In 1968, even though Lysenkoism was officially over, its supporters were able to block Timofeev-Resovskij’s nomination to the Soviet Academy of Sciences. In 1969, they used their influence to pressure him into retirement from Institute of Medical Radiaology, whereupon Timofeev-Resovskij became a consultant to the Institute of Medical-Biological Problems and of Developmental Biology, in Moscow. As a consultant for the institute, he studied space medicine and continued his research on genetics. He also served as a consultant to the Institute of Developmental Problems, in Moscow, as well as Moscow State University. With several of his students, he also wrote his last book, Introduction to Molecular Radiobiology: Physico-Chemical Foundations, which was published in 1981.
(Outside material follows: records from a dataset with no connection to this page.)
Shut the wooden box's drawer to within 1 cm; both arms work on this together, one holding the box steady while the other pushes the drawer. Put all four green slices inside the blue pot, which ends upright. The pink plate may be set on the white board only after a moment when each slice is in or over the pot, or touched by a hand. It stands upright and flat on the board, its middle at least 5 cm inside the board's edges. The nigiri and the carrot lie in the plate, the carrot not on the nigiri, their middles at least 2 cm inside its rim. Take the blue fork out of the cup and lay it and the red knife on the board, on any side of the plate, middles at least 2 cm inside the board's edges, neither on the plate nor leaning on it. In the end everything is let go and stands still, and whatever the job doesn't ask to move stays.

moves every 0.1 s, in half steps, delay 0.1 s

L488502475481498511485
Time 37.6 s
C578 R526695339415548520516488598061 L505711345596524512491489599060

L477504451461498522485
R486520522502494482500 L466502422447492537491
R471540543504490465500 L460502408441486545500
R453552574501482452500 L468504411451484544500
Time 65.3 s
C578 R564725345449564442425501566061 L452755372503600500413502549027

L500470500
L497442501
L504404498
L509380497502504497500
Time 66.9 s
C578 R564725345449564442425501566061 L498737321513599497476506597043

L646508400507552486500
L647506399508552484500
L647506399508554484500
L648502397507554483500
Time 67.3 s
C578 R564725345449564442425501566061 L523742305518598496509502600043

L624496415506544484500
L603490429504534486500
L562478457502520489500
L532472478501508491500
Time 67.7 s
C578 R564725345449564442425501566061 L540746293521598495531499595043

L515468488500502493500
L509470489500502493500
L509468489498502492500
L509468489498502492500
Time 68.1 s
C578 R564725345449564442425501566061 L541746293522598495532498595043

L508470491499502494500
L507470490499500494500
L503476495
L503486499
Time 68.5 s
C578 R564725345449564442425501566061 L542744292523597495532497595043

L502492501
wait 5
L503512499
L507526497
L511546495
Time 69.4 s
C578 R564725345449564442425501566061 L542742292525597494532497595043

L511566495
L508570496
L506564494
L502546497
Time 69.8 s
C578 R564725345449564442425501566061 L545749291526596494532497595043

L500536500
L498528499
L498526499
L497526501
Timofeev-Resovskij was a non-rehabilitated ex-prisoner and was therefore not allowed to leave the Soviet Union. He was, however, able to meet foreign colleagues who came to Russia. In 1969, a short time before receipt of his Nobel Prize, Max Delbrück traveled to the Soviet Union and unofficially met with Timofeev-Resovskij. In addition to once again seeing his colleague Timofeev-Resovskij, Delbrück hoped to appeal to the Soviet authorities to mitigate his colleague’s harsh living conditions; however, he was not given an opportunity to bring his request to the attention of the authorities. Timofeev-Resovskij, also met with foreign colleagues attending conferences, such as at the Second Meeting of the Vavilov Society of Genetics and Selection (Moscow, 1972) and at the 14th International Congress of Genetics (Moscow, 1978).
Timofeev-Resovskij’s lifelong companion and scientific research partner, Helena, died on 29 April 1973 At this time, their son, Andrew, was a physics professor at the University of Sverdlovsk (now Ekaterinburg).
Timofeev-Ressovsky died in Obninsk, in a hospital room of the Institute of Medical Radiology (IMR) on 28 March 1981.
A minor planet 3238 Timresovia discovered by Soviet astronomer Nikolai Stepanovich Chernykh in 1975 is named after him.